Chua was not identified as a drug courier by a police informer or agent. The fact that the
vessel that ferried him to shore bore no resemblance to the fishing boats of the area did
not automatically mark him as in the process of perpetrating an offense. The search
cannot therefore be denominated as incidental to an arrest. To reiterate, the search was
not incidental to an arrest. There was no warrant of arrest and the warrantless arrest did
not fall under the exemptions allowed by the Rules of Court as already shown. From all
indications, the search was nothing but a fishing expedition. Casting aside the regulated
substance as evidence, the same being the fruit of a poisonous tree, the remaining
evidence on record are insufficient, feeble and ineffectual to sustain Chua’s conviction.
PEOLE vs. DE GRACIA
FACTS:
The incidents took place at the height of the coup d'etat staged by ultra-rightist
elements headed by the RAM-SFP against the Government.
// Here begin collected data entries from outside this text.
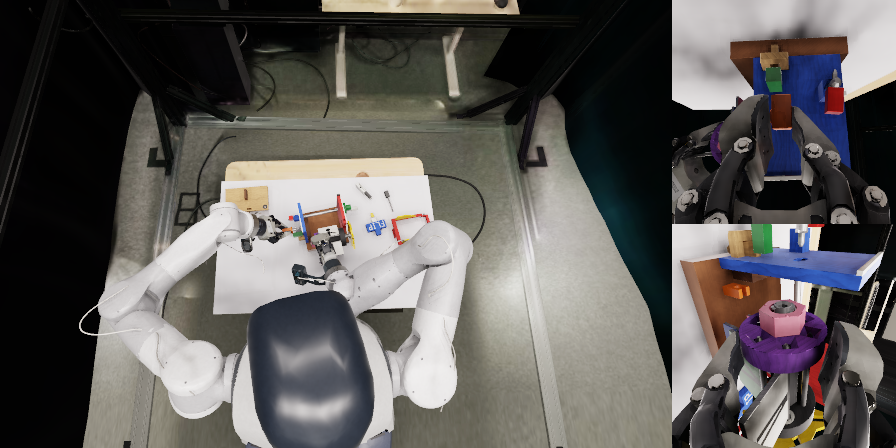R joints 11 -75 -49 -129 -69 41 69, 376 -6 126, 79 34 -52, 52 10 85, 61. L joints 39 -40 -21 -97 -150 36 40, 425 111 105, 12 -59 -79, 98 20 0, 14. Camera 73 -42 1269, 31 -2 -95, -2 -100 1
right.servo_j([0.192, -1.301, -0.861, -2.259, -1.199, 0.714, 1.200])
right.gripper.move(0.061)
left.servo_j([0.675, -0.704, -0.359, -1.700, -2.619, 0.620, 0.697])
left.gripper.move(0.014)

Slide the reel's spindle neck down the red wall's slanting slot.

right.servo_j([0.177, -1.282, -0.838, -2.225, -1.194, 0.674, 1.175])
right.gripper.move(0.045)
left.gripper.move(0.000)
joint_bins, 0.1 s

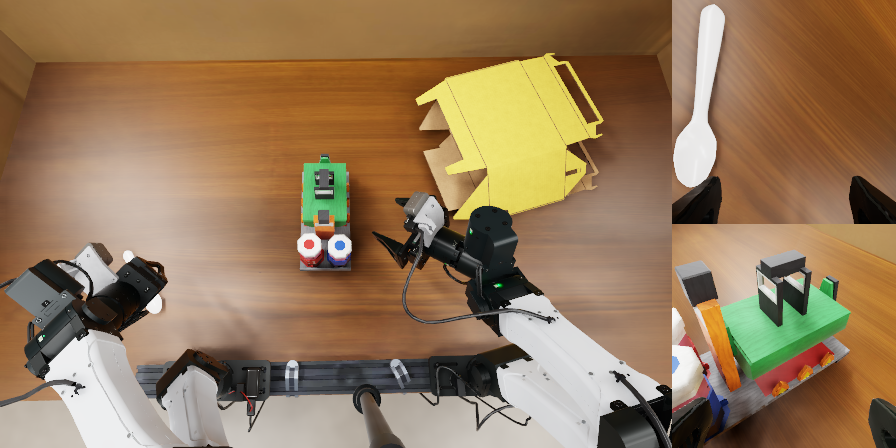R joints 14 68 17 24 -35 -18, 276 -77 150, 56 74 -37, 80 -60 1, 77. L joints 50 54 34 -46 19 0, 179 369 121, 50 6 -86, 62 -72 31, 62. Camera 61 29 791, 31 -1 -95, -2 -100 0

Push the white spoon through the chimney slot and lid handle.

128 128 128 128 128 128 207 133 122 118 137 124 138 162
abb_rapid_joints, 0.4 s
Starting November 30,
1989, a surveillance was conducted pursuant to an intelligence report that the Eurocar
Sales Office is an establishment being occupied by elements of the RAM-SFP as a
communication command post. On December 1, 1989, Maj. Efren Soria and his team
were conducting a surveillance of the Eurocar Sales Office wherein a crowd was then
gathered. After a while a group of 5 men disengaged themselves from the crowd and
fired their guns at the surveillance team. As a consequence, in December 5, 1989, a
searching team raided the Eurocar Sales Office. They were able to find and confiscate M-
16 ammunition, C-4 dynamites, M-shells and "molotov" bombs inside a room belonging
to a certain Col. Matillano. Also in the office of Col. Mantillano, the accused, Rolando De
Gracia was found holding a C-4 and suspiciously peeping through a door. As a result of
the raid, the team arrested de Gracia. No search warrant was secured by the raiding
team because, according to them, at that time there was so much disorder, and the
courts were closed. The group was able to confirm later that the owner of Eurocar office
is Mr. Gutierrez and that de Gracia is supposedly a "boy" therein. De Gracia was charged
in two separate informations for illegal possession of ammunition and explosives in
furtherance of rebellion, and for attempted homicide. During the arraignment, de
Gracia pleaded not guilty to both charges. However, he admitted that he is not
authorized to possess any firearms. In 1991, the trial court rendered judgment acquitting
de Gracia of attempted homicide, but found him guilty of the other. De Gracia appealed.
ISSUE: Whether the military operatives made a valid search and seizure?
HELD:
Under the foregoing circumstances, the case falls under one of the exceptions to
the prohibition against a warrantless search. In the first place, the military operatives,
taking into account the facts obtained in this case, had reasonable ground to believe that
a crime was being committed. There was consequently more than sufficient probable
cause to warrant their action. Furthermore, under the situation then prevailing, the
raiding team had no opportunity to apply for and secure a search warrant from the
courts. The trial judge himself manifested that on 5 December 1989 when the raid was
conducted, his court was closed. Under such urgency and exigency of the moment, a
search warrant could lawfully be dispensed with.